Джейкоб и Тереза исполнили любовный ритуал и накрыли простынями обнаженные тела. В окна ее спальни дует прохладный бриз. Близится сентябрь: среди усталой зелени, словно отдельные искорки, появились желтые листья. Они оба, думает он, после теплой ванны, какой было погружение в ее тело, могут потерять по нескольку фунтов. Ее кожа — там, где нет веснушек, — пожалуй, чересчур бледная, как у пластмассовой куклы, и только когда кожа прогибается под его большим пальцем, на ней остается исчезающее не сразу розовое пятно. Ему неприятно видеть, как его волосатые руки и грудь становятся дряблыми, обвисшими; дома зеркало показывает ему появившиеся сморщенные мешочки под грудями, и на животе под двумя завитками черных волос образовалась складка. На груди седые волосы не лежат завитками, а торчат словно волнистые антенны — волосы старика.

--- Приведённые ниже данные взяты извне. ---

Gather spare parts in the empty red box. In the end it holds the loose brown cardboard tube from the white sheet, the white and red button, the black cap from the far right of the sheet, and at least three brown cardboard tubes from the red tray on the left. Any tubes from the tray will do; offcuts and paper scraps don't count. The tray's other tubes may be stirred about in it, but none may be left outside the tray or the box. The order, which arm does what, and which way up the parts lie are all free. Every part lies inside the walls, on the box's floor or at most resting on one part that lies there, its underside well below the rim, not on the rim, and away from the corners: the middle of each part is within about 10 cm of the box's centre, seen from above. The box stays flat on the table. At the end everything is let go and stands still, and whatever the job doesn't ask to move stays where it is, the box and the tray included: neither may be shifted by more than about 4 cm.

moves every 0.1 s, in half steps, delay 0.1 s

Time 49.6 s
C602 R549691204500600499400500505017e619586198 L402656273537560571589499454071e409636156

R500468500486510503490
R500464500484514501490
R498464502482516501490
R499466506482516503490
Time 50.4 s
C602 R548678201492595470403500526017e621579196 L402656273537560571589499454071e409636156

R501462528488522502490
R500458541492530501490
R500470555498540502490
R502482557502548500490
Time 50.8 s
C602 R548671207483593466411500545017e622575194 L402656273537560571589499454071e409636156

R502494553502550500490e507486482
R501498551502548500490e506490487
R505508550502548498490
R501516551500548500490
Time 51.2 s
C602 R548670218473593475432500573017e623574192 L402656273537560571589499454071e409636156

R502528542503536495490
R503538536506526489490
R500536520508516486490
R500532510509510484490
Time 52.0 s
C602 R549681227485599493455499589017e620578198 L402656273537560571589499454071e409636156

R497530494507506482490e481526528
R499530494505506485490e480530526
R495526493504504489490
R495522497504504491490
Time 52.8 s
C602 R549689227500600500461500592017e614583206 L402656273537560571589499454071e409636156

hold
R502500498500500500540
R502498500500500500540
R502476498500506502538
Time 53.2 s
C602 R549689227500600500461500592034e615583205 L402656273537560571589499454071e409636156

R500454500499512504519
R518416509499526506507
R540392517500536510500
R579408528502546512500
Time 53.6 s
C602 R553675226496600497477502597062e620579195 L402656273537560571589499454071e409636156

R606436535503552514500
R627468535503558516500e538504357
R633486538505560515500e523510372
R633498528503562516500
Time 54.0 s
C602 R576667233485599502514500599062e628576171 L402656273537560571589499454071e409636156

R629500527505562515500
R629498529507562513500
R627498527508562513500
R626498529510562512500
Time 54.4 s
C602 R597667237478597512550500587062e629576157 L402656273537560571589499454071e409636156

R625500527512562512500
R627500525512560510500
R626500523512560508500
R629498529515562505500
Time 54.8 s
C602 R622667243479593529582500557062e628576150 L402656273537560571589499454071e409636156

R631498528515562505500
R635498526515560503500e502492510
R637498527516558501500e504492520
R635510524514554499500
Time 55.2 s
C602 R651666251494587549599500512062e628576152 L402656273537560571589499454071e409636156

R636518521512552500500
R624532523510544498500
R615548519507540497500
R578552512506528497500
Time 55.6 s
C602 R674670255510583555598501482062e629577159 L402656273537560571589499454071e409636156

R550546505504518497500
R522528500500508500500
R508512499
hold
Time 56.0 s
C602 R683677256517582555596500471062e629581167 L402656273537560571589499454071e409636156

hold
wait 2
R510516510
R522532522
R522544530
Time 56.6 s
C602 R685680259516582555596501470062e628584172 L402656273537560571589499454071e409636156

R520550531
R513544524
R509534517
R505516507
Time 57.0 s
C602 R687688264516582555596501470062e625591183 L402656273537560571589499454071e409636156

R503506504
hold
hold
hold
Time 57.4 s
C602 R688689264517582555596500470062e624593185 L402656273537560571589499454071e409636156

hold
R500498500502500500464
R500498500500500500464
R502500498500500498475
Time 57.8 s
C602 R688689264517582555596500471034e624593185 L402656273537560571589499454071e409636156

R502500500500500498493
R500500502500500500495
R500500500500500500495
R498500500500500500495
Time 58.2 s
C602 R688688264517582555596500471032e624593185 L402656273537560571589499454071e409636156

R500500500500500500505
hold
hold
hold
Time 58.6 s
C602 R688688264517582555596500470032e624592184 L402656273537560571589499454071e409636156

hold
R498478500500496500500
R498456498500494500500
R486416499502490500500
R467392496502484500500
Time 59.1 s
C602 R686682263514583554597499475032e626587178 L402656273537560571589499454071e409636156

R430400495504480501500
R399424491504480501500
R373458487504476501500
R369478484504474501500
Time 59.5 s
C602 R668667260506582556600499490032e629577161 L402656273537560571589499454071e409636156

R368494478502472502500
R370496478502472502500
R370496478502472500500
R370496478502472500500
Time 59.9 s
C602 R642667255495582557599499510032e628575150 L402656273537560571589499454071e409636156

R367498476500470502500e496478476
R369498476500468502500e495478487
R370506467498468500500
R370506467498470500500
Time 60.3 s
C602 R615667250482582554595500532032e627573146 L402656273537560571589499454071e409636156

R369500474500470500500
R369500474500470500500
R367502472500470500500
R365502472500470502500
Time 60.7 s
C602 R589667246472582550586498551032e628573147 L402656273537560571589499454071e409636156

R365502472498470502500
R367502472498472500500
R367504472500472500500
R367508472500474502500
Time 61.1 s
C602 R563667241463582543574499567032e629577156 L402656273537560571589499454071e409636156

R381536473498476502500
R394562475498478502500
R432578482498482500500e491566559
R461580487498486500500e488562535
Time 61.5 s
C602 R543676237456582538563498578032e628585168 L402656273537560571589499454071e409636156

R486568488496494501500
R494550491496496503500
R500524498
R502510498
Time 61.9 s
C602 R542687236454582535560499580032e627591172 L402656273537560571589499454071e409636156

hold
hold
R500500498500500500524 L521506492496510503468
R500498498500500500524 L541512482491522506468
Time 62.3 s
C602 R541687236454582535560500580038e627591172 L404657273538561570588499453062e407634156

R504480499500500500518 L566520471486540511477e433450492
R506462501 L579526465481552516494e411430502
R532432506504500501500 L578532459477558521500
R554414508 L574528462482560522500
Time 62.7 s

Терри прижимается к нему, ее вздернутый нос уткнулся в его подмышку. Любовь к ней шевелится в нем, словно позывы тошноты.
— Джек? — выдыхает она.
— Что? — Он произнес это резче, чем намеревался.
— Отчего ты такой грустный?
— Вовсе я не грустный, — говорит он. — Я выдохся. Ты в этом деле настоящая мастерица. Я думал, мои старые шасси можно уже выбрасывать на помойку, но ты умеешь разжечь запальные свечи. Ты потрясающая, Терри.
— Прекрати треп, как говорил мой отец. Ты не ответил на мой вопрос. Почему ты грустный?
— Возможно, я думал о том, что скоро День труда. И сложнее будет вклинить нашу встречу. — Он научился говорить о своих трудностях по обману жены, не упоминая имени Бет, которое Терри — по непонятной ему причине — не желает слышать. Ведь если вскроется правда, то ревновать и возмущаться должна Бет.
Терри угадывает ход его мыслей.
— Ты так боишься, что Бет узнает, — с презрением говорит она. — Ну и что? Куда она денется? Кому она нужна в таком виде, как сейчас?
— Разве в этом дело?
— Нет? А в чем, крошка? Скажи же.
— Чтобы не обижать людей, — предлагает он.
— Ты не считаешь, что мне больно? Ты думаешь, переспать с мужчиной и через минуту лишиться его — не больно?
Джек вздыхает. Схватка началась, все та же старая схватка.